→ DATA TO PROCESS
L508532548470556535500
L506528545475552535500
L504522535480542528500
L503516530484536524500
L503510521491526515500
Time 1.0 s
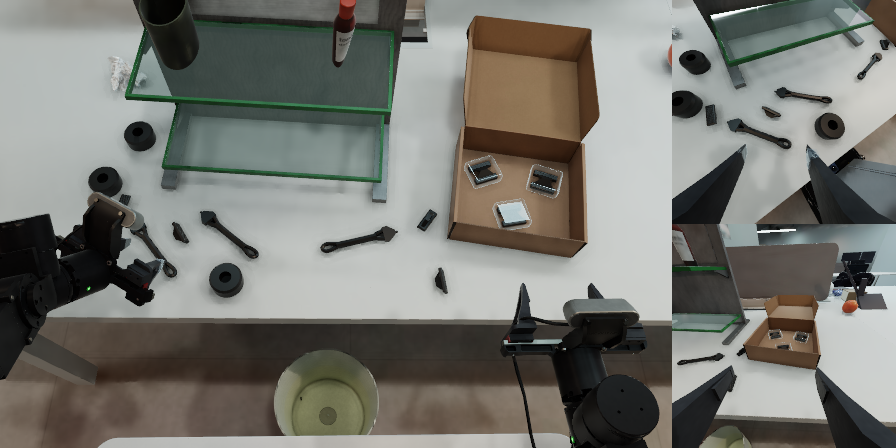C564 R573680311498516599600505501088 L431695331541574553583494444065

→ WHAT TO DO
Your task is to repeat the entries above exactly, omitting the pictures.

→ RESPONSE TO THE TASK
L508532548470556535500
L506528545475552535500
L504522535480542528500
L503516530484536524500
L503510521491526515500
Time 1.0 s
C564 R573680311498516599600505501088 L431695331541574553583494444065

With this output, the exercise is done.